The sovereign funds of Singapore and Kuwait are the main contributors to the USUS$12.5 billion capital infusion to Citigroup announced last week, in addition to an injection of USUS$7.5 billion from Au Dhabi in November.

Singapore and a Middle East investor also pumped USUS$11.5 billion into the Swiss bank UBS. China’s investment corporation will invest USUS$5 billion or 9.9% of the shares in Morgan Stanley. Singapore’s Government Investment Corporation and China’s Development Bank were invited by Barclay to inject USUS$11.5 billion of capital.

The western governments have not responded to these recent actions with howls of protest. They are probably grateful that the government investment funds of the developing countries have infused so many billions of dollars to rescue the battered banks. This saves the governments of these banks from having to do the job themselves, thus sparing them from being accused by their own public of molly-coddling and subsidizing the giant banks.

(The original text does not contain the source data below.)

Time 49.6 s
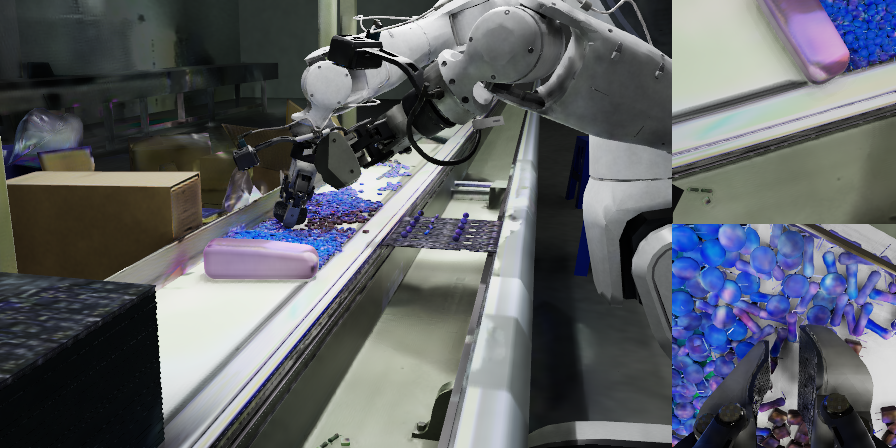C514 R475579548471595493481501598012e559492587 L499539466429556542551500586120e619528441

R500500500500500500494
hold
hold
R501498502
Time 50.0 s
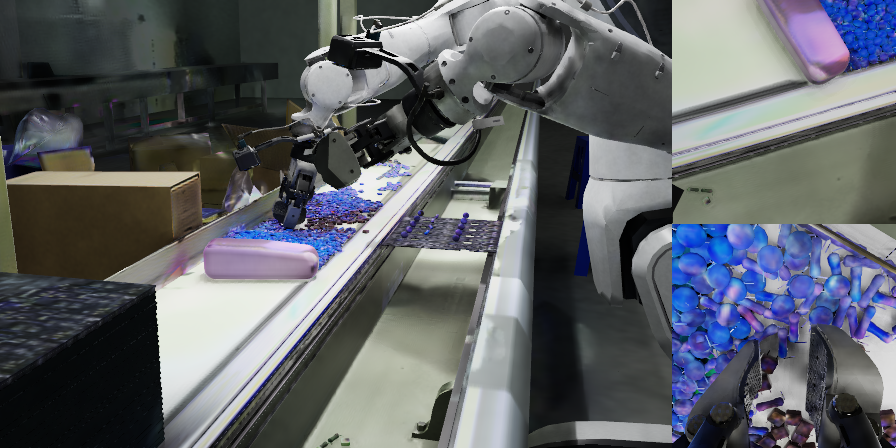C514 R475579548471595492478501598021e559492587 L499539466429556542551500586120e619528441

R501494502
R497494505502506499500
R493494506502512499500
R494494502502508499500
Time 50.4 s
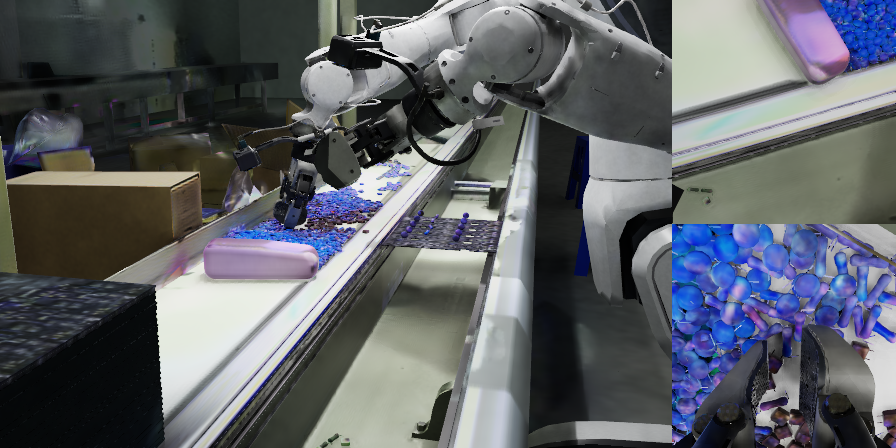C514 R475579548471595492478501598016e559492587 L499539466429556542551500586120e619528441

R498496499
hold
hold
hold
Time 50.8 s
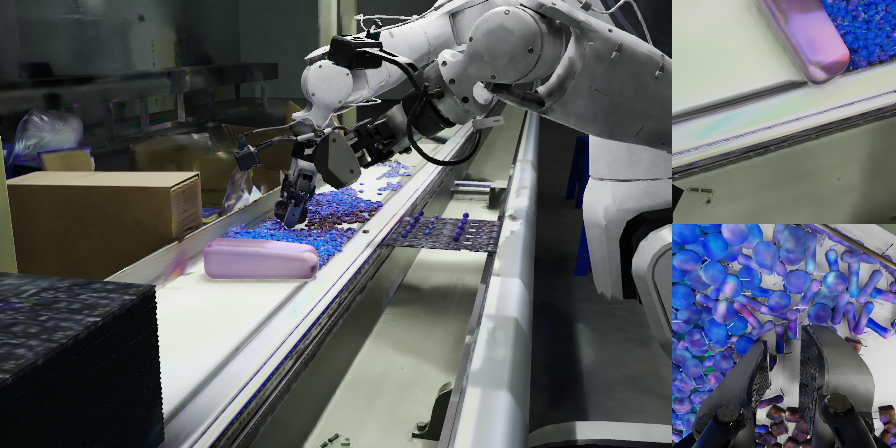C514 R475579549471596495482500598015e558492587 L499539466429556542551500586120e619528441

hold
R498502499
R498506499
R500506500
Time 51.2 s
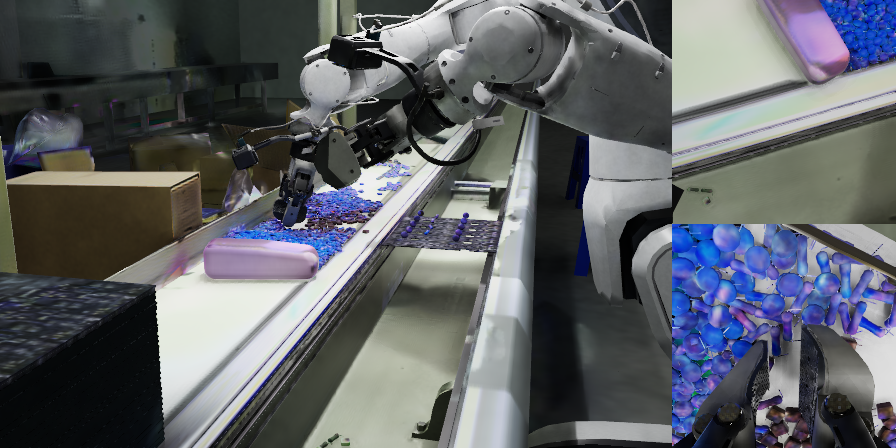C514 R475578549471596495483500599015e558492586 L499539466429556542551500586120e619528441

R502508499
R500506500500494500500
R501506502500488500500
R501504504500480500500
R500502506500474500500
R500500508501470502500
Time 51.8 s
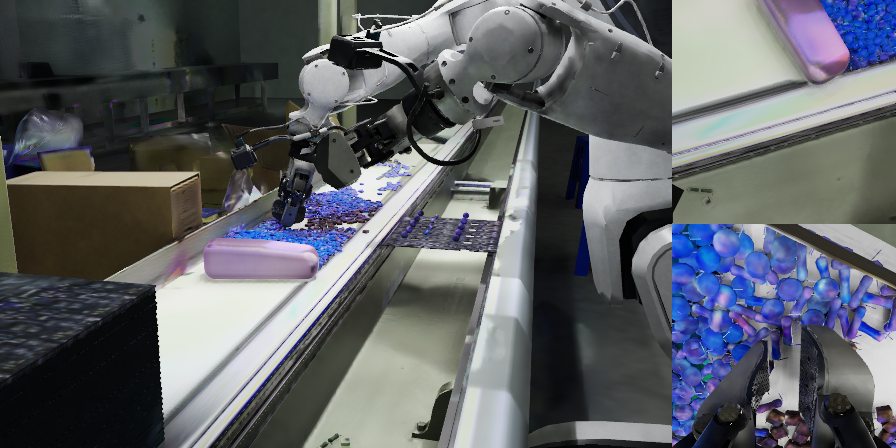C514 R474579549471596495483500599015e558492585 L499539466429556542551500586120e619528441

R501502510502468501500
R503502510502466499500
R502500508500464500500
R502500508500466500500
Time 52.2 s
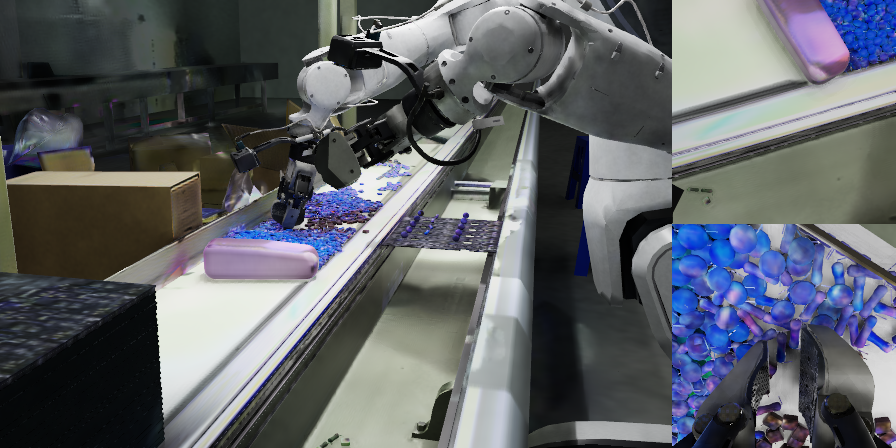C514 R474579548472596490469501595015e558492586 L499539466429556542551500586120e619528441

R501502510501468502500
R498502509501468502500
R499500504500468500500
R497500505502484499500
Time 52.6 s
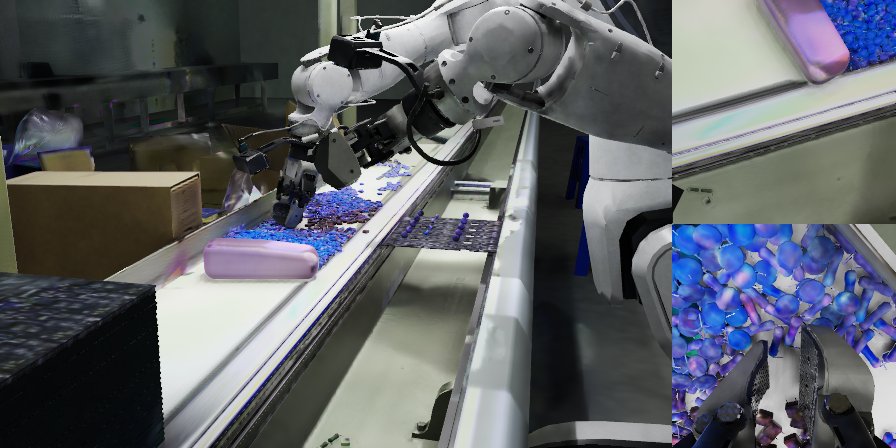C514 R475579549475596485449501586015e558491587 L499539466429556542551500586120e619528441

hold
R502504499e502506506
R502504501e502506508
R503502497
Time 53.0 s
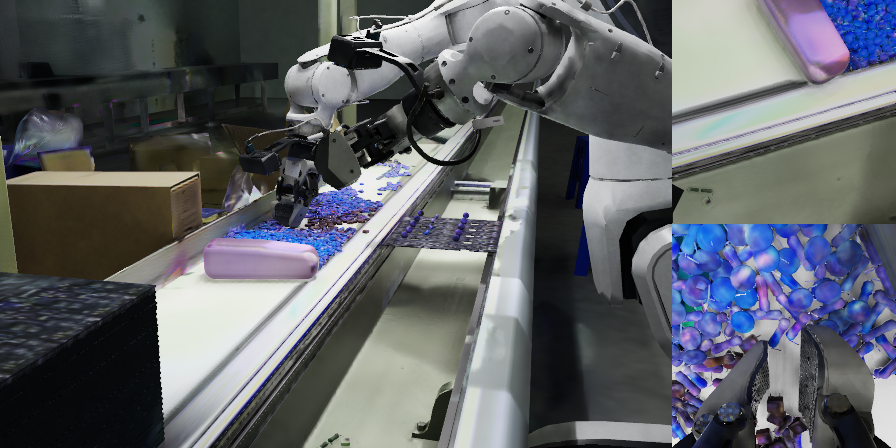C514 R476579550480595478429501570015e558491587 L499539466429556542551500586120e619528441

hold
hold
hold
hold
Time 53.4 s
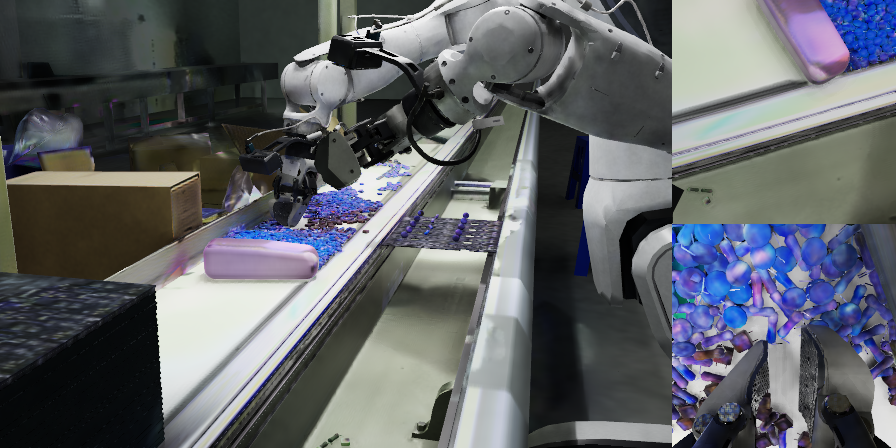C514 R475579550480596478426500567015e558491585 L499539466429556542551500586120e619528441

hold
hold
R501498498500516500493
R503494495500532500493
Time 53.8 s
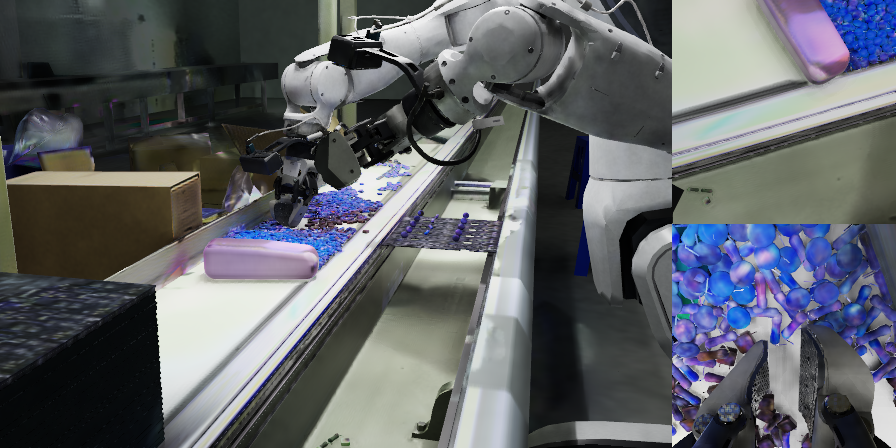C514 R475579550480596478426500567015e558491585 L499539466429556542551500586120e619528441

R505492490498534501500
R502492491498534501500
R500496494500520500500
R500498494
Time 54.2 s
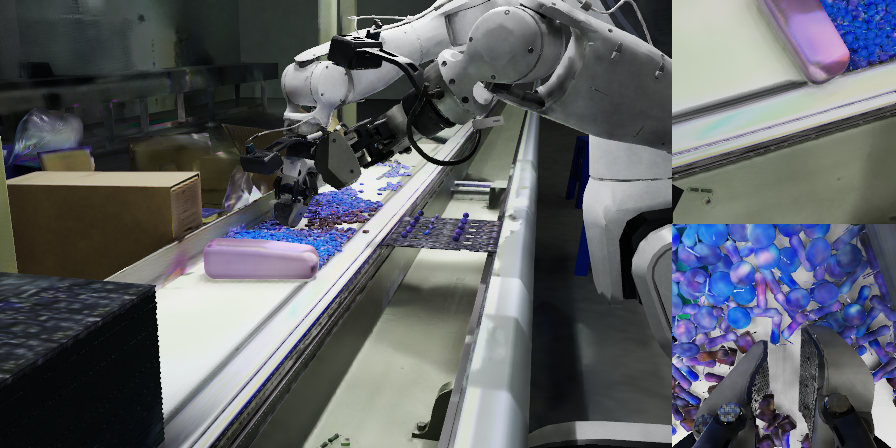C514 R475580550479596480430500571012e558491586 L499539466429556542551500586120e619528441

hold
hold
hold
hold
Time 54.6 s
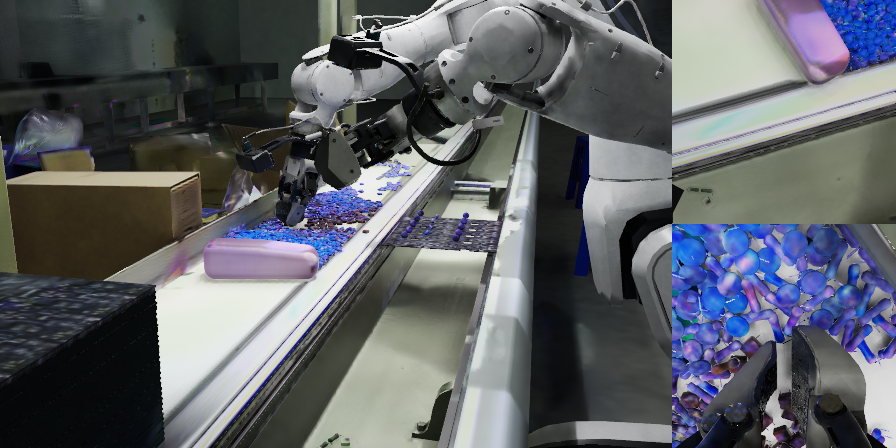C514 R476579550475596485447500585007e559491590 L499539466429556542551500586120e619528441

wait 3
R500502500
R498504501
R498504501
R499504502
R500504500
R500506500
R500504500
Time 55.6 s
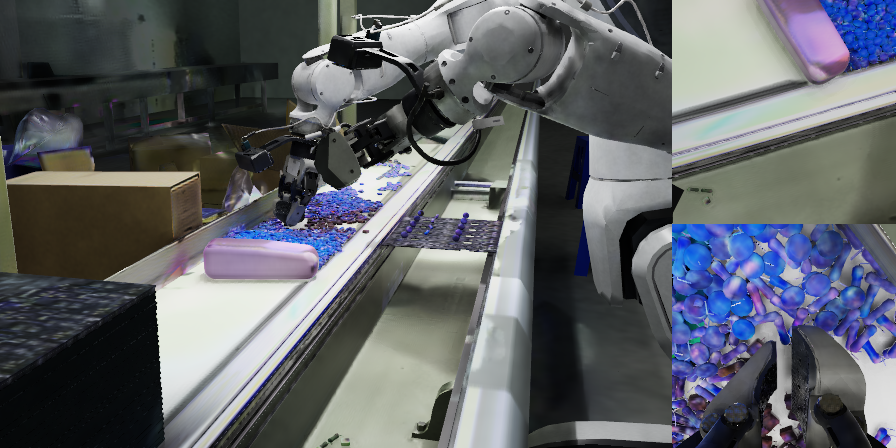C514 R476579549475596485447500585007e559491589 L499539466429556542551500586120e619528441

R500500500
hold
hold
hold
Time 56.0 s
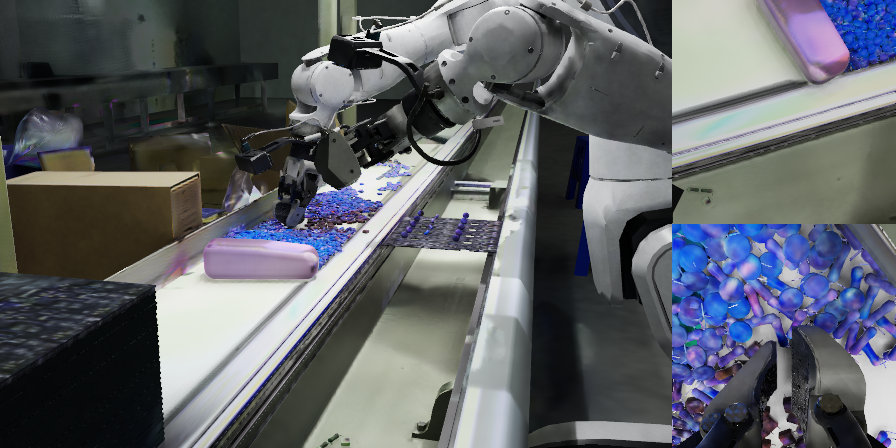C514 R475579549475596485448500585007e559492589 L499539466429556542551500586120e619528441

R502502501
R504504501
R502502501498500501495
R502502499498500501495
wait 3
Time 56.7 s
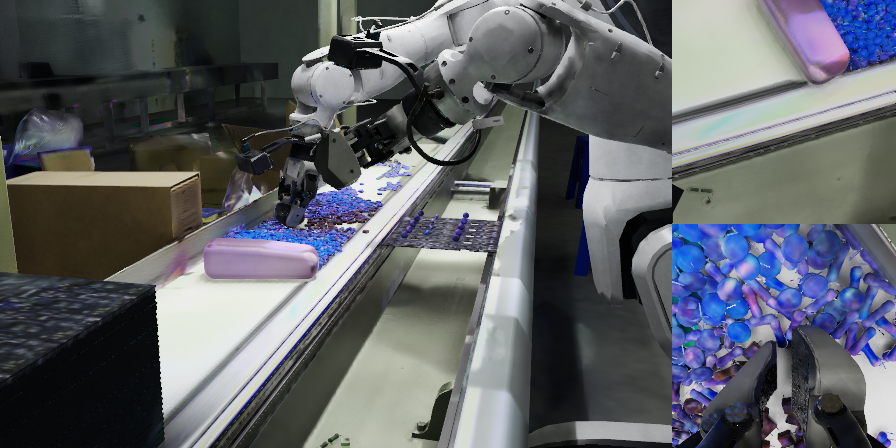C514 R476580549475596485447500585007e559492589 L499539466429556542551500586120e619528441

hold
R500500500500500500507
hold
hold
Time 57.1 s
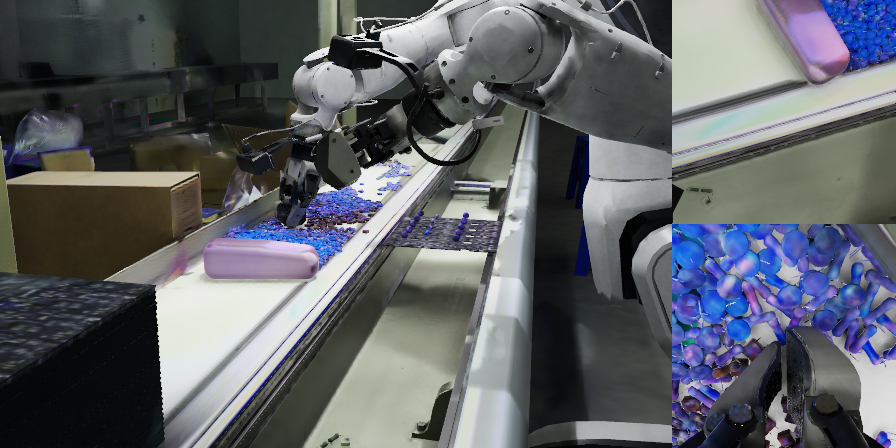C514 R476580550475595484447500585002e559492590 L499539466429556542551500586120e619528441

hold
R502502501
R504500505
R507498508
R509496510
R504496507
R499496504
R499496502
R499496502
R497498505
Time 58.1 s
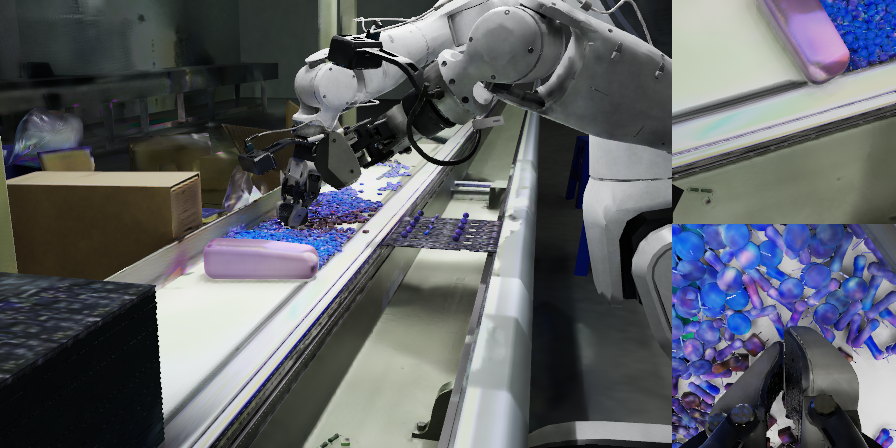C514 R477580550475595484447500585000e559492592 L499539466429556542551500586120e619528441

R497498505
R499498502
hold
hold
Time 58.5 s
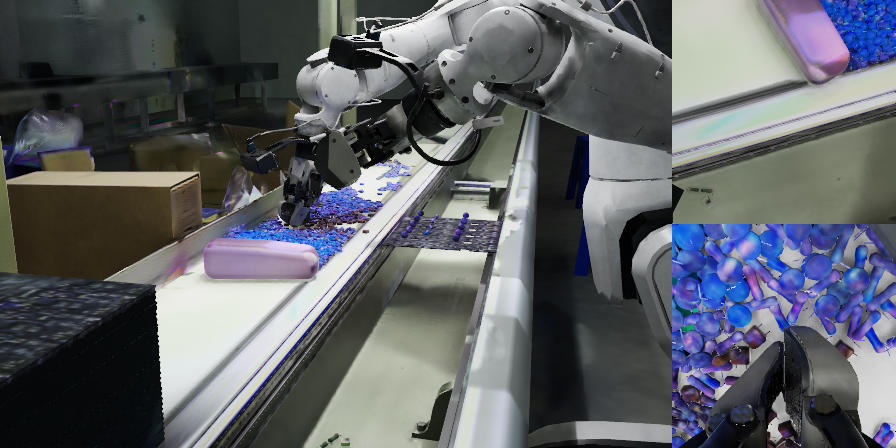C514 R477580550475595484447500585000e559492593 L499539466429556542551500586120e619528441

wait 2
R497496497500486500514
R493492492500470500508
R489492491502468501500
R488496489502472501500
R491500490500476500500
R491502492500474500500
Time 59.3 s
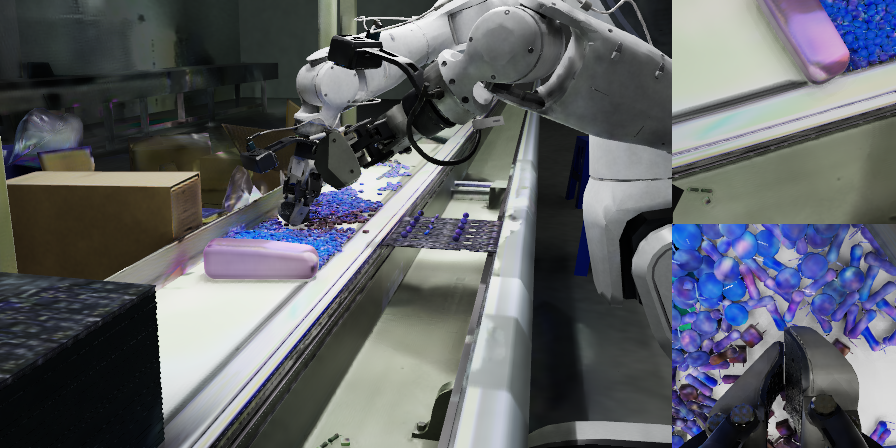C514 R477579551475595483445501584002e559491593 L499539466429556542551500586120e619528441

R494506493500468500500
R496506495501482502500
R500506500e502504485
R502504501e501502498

In future, however, we can expect the 2estern governments or their public to accuse these “sovereign wealth funds” of taking advantage of the crisis to buy into such significant stakes in some of the largest banks in the world at basement prices.

However, given the uncertainties of the financial situation, it cannot be concluded that the sovereign funds made a wise decision, as they may also make losses if the position of the rescued banks does not improve.

Meanwhile, a credit crunch seems to be developing, that will deepen recessionary tendencies. A Reuters report last Friday said that US banks, stung by billions of dollars of bad debts are raising lending standards, making borrowing costlier for consumers and companies.

“It’s a vicious cycle,” Ray Soifer, chair of a bank consulting firm, was quoted as saying. “As banks tighten up lending standards, credit is harder to get, which is worse for the economy, which makes banks tighten up more.”

The US Federal Reserve is expected to make more cuts to the interest rate. But several economists are warning that there will be limited positive effects on the economy from these cuts, and that a recession is now on the cards.